Ideally, landlords and tenants should work to create a proper and mutually useful relationship. While many tenant-landlord relationships do have this description, there are always exceptions. Laws have been created on a state level to protect both the tenant’s rights and the renter’s rights.

Many renter’s rights vary by state, so it is important to see which are applicable before singing a rental agreement.

Here are some common renter’s rights that many states have.

• The Fair Housing Act says it is illegal to deny a tenant housing because of sex, race, color, religion, family status, disability, or national origin.

• Residential rental units must be livable and in agreement with health and housing codes. The homes should be sanitary, structurally safe, weatherproofed, and have adequate water, heat, and electricity.

• Some states limit the amount that can be charged for security deposits.
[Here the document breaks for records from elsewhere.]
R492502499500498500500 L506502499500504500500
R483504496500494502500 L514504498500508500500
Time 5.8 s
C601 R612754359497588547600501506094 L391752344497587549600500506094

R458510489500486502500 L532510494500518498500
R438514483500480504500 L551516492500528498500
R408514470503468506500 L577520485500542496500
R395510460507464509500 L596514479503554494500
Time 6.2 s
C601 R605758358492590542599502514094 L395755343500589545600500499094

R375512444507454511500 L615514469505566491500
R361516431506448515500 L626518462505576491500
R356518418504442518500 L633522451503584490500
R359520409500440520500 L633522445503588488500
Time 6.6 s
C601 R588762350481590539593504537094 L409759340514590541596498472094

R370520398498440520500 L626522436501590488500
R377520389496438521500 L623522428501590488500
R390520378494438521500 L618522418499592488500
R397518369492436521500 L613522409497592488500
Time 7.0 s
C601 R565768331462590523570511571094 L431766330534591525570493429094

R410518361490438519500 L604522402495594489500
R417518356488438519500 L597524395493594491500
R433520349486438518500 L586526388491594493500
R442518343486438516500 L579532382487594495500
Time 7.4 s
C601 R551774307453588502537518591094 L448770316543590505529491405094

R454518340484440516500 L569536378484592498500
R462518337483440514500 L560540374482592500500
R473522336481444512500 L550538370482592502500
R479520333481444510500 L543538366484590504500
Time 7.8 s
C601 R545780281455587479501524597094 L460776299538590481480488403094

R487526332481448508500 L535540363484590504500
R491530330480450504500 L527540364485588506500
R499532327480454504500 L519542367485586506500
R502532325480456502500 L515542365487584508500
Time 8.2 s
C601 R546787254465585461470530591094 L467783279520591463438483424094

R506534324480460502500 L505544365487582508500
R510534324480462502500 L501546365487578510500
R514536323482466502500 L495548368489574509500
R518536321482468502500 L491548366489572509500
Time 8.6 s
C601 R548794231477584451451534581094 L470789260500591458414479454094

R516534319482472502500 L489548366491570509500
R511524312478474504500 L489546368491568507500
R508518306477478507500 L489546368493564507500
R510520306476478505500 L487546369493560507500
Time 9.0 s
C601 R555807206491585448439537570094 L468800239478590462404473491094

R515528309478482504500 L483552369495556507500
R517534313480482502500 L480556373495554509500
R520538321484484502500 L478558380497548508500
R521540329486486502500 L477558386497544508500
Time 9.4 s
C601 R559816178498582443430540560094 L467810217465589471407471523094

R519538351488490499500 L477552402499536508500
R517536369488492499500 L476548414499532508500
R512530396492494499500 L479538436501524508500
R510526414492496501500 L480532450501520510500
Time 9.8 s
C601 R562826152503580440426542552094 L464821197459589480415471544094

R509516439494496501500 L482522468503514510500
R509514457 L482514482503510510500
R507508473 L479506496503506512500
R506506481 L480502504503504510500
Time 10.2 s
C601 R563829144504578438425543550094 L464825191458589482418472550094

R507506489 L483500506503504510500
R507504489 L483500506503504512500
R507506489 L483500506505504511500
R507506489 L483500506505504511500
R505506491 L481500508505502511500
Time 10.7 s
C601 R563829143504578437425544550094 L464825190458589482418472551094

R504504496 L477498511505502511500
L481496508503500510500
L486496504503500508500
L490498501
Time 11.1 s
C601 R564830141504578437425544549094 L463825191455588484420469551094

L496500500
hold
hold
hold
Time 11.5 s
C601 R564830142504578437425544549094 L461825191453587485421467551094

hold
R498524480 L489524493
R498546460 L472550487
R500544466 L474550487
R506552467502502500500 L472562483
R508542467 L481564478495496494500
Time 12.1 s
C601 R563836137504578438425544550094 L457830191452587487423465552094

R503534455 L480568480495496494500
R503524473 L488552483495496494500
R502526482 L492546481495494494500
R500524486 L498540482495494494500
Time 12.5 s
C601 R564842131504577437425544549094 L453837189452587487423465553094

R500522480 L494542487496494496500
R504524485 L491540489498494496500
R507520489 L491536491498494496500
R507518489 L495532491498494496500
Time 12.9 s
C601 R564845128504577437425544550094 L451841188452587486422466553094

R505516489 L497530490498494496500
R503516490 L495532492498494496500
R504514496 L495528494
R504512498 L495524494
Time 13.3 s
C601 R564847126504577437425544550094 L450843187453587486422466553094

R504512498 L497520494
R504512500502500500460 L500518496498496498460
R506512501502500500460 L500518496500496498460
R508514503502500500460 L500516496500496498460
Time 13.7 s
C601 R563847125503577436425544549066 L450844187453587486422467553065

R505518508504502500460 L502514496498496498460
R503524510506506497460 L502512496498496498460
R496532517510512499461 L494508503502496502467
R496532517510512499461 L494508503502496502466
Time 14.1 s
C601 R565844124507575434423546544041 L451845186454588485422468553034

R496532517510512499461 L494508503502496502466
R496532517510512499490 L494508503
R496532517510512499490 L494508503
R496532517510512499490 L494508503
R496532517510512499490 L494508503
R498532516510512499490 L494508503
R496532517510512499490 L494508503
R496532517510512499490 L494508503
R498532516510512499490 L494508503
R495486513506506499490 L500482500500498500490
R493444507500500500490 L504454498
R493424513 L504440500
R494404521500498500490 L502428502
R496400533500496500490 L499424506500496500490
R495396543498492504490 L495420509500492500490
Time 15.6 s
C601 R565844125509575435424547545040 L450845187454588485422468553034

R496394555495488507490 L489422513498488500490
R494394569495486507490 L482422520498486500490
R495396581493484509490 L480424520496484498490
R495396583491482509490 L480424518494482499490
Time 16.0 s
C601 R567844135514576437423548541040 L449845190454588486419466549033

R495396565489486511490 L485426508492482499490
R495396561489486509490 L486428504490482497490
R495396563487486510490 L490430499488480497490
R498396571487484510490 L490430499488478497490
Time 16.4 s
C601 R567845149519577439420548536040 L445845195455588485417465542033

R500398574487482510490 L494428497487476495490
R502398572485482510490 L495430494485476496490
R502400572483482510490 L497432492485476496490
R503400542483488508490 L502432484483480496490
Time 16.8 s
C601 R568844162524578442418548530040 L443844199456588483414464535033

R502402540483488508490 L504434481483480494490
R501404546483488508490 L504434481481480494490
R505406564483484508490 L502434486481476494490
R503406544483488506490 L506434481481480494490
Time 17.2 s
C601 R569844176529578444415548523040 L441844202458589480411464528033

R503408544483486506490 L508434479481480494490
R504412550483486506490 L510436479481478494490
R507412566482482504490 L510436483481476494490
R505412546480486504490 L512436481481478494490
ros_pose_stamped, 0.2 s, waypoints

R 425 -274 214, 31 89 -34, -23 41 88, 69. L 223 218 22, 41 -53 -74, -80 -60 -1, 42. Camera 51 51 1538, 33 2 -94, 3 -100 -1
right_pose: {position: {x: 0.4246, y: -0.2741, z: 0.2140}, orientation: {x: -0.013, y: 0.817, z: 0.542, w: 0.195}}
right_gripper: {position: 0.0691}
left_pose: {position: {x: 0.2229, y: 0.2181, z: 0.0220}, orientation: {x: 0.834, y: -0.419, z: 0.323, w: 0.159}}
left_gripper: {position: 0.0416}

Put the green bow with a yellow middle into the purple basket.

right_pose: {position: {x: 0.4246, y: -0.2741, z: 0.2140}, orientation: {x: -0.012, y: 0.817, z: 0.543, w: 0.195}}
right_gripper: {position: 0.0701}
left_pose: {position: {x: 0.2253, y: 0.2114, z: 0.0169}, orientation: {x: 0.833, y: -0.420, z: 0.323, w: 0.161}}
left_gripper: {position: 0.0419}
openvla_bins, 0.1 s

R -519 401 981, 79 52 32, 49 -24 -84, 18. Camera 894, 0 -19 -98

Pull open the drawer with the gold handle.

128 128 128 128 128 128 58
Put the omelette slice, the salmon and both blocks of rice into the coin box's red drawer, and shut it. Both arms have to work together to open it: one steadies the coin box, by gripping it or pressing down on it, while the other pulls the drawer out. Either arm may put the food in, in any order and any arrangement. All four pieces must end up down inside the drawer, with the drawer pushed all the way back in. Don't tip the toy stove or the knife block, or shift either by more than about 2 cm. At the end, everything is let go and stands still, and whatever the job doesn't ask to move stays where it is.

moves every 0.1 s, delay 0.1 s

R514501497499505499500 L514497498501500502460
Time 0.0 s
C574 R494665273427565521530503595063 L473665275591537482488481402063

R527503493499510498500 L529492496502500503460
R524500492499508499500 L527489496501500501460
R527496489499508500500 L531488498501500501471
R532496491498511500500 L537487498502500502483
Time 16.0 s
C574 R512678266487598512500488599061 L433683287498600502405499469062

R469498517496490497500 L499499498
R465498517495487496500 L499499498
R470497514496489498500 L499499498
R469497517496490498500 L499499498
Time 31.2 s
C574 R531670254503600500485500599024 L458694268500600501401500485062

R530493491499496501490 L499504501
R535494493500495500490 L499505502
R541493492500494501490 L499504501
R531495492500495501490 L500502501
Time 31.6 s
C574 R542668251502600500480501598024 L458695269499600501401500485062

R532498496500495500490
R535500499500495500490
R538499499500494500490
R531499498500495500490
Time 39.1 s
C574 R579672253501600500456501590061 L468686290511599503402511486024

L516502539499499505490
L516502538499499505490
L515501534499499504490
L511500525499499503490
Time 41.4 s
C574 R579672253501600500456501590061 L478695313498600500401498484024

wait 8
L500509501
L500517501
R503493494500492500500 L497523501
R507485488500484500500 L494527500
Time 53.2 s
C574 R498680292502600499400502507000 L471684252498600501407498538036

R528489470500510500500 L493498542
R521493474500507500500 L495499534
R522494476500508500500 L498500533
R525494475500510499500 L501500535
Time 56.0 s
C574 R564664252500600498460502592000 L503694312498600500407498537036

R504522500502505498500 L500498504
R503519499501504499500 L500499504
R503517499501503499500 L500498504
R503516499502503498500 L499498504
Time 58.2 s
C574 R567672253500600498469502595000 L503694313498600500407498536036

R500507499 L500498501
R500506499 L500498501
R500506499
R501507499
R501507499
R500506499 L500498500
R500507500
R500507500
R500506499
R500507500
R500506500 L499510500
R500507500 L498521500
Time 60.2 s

• A landlord should make any needed repairs and do maintenance tasks in a timely fashion, or at least include a provision in the lease that states that a tenant can order certain and deduct the cost of any necessary repairs from the rent.

• According to renter’s rights, a landlord must give early notice, usually 24 hours before entering the property and can typically only do for repairs or during an emergency.

• Any Illegal provisions opposing state law found in a rental agreement are normally not enforceable in court.

• If a landlord has violated any health, safety, or necessary repair terms, a tenant may be able to break the lease.

• If a long-term lease has to be broken, the renter’s rights of most states say the landlord must search for a replacement tenant as soon as possible instead of charging the tenant for the full duration of the lease.

• Security or deposits are not deductible for normal wear. Certain states have renter’s rights that require a landlord to give an itemized report of deductions.

• Majority of states require landlords to give the refundable portions of a security deposit back within 14 to 30 days after the tenant leaves premises, even during evictions.

• Landlords normally cannot legally seize a tenant's property due to rent nonpayment or other reasons, except during abandonment as defined by law.

• Landlords are prohibited by law from evicting tenants as a form of retaliation for any action a tenant takes regarding a perceived violation by the landlord.

• According to renter’s rights, the landlord cannot shut off utilities, change the locks, or evict a tenant without notice without a court order.

• If a landlord makes life unbearable for a tenant, forcing him or her to move out, it can be thought of as constructive eviction, which according to tenant’s rights is often grounds for legal action.

• Many state laws say it is illegal for a lease to instruct the tenant to be responsible for the attorney fees of a landlord in a court dispute.